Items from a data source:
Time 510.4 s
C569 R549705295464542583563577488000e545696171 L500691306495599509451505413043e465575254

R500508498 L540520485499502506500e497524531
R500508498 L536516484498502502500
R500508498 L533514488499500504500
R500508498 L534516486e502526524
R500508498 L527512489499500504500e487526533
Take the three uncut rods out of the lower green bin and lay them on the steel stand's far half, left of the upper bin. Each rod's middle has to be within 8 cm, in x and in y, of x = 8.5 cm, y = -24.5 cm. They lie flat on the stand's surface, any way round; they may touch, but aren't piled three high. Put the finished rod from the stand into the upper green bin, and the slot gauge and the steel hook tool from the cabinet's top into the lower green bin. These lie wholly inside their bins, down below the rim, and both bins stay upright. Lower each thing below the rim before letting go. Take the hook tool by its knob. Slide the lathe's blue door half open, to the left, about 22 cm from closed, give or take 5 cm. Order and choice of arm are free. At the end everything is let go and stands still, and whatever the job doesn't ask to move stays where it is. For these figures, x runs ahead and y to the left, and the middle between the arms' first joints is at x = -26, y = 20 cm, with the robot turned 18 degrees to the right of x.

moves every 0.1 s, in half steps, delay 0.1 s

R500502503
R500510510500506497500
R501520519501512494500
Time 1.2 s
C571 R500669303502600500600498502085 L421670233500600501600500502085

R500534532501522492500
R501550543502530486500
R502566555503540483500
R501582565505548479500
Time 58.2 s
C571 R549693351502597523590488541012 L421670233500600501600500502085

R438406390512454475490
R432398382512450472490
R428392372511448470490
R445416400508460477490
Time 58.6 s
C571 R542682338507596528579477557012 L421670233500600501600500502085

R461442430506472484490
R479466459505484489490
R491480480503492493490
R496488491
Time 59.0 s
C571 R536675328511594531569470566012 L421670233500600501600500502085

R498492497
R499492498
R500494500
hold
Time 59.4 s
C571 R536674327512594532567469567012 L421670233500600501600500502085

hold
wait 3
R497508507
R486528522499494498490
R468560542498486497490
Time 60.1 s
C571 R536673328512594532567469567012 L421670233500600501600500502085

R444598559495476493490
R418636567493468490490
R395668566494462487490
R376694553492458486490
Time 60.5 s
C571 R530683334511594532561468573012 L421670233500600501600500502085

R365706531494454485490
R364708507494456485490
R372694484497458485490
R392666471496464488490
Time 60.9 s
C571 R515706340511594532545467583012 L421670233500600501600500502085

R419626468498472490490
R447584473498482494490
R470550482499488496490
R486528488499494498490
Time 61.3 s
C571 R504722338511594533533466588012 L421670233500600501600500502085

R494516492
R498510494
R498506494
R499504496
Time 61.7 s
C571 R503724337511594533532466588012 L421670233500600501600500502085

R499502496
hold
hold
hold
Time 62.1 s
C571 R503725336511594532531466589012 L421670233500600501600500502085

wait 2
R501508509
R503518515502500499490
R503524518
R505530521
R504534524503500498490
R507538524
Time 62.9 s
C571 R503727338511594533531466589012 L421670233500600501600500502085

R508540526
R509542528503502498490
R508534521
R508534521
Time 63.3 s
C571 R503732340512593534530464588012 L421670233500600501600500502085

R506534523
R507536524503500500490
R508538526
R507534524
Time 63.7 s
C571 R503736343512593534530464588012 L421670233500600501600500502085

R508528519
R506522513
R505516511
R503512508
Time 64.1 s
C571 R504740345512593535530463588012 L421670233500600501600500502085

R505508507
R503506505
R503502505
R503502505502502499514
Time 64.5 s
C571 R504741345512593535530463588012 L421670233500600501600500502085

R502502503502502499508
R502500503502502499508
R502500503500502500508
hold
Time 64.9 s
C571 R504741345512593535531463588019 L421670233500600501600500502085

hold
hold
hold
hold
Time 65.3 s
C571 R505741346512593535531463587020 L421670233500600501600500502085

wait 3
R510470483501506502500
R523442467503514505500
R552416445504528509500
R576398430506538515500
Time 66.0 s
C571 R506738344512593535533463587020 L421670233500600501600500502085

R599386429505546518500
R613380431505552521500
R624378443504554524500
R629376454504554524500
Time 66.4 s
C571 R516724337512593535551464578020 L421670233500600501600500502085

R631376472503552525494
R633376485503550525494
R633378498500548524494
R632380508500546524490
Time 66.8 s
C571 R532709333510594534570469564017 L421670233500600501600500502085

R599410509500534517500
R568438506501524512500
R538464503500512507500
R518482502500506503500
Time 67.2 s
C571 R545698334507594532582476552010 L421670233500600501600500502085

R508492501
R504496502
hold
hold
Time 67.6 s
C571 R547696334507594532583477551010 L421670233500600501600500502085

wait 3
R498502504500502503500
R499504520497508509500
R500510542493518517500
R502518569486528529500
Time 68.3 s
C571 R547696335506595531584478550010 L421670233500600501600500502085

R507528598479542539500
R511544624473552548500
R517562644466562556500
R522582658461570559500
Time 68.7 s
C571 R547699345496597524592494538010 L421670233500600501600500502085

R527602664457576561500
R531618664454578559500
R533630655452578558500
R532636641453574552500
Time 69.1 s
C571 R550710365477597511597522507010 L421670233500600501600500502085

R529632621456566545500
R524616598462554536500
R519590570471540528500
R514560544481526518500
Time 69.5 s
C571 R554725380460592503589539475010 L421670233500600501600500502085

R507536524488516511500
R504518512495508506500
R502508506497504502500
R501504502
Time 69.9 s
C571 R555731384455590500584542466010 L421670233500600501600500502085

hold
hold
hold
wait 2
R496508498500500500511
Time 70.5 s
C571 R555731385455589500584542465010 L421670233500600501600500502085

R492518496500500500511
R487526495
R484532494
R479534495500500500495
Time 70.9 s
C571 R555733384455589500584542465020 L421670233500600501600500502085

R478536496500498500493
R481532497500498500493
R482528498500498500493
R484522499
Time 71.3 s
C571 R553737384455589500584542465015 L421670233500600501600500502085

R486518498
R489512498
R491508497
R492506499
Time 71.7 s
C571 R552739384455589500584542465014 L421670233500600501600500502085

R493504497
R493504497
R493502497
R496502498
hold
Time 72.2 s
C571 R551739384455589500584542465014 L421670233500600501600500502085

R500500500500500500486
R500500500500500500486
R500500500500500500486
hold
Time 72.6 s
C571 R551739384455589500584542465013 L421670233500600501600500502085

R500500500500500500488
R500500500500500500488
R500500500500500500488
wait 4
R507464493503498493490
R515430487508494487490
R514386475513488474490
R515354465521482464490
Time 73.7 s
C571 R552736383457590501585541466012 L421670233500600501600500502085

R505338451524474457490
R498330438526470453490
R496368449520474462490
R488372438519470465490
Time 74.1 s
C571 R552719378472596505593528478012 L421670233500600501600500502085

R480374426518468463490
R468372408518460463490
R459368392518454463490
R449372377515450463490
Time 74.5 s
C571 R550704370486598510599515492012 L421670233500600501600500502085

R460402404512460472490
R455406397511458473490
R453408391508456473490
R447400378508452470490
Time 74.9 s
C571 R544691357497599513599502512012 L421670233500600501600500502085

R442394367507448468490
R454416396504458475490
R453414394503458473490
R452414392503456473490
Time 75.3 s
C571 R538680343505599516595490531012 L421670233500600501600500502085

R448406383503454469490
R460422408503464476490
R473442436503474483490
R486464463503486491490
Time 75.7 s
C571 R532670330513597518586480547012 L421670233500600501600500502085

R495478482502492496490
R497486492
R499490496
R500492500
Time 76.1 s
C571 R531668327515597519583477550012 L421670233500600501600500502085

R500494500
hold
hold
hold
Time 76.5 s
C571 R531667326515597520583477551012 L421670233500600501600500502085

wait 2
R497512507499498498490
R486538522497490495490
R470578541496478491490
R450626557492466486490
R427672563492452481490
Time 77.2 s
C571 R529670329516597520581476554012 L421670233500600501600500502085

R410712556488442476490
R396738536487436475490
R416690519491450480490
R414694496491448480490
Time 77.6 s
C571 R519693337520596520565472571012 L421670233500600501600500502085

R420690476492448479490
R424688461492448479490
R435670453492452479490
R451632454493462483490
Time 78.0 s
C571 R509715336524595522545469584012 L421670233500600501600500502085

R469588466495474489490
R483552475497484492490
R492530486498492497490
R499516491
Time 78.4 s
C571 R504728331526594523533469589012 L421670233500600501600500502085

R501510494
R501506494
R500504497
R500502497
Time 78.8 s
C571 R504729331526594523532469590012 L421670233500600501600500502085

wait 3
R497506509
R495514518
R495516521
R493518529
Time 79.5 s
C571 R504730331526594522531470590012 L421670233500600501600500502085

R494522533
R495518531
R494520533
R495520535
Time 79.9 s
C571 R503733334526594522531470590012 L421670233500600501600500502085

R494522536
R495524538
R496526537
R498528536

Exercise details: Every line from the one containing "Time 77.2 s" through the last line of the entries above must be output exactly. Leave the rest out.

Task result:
Time 77.2 s
C571 R529670329516597520581476554012 L421670233500600501600500502085

R410712556488442476490
R396738536487436475490
R416690519491450480490
R414694496491448480490
Time 77.6 s
C571 R519693337520596520565472571012 L421670233500600501600500502085

R420690476492448479490
R424688461492448479490
R435670453492452479490
R451632454493462483490
Time 78.0 s
C571 R509715336524595522545469584012 L421670233500600501600500502085

R469588466495474489490
R483552475497484492490
R492530486498492497490
R499516491
Time 78.4 s
C571 R504728331526594523533469589012 L421670233500600501600500502085

R501510494
R501506494
R500504497
R500502497
Time 78.8 s
C571 R504729331526594523532469590012 L421670233500600501600500502085

wait 3
R497506509
R495514518
R495516521
R493518529
Time 79.5 s
C571 R504730331526594522531470590012 L421670233500600501600500502085

R494522533
R495518531
R494520533
R495520535
Time 79.9 s
C571 R503733334526594522531470590012 L421670233500600501600500502085

R494522536
R495524538
R496526537
R498528536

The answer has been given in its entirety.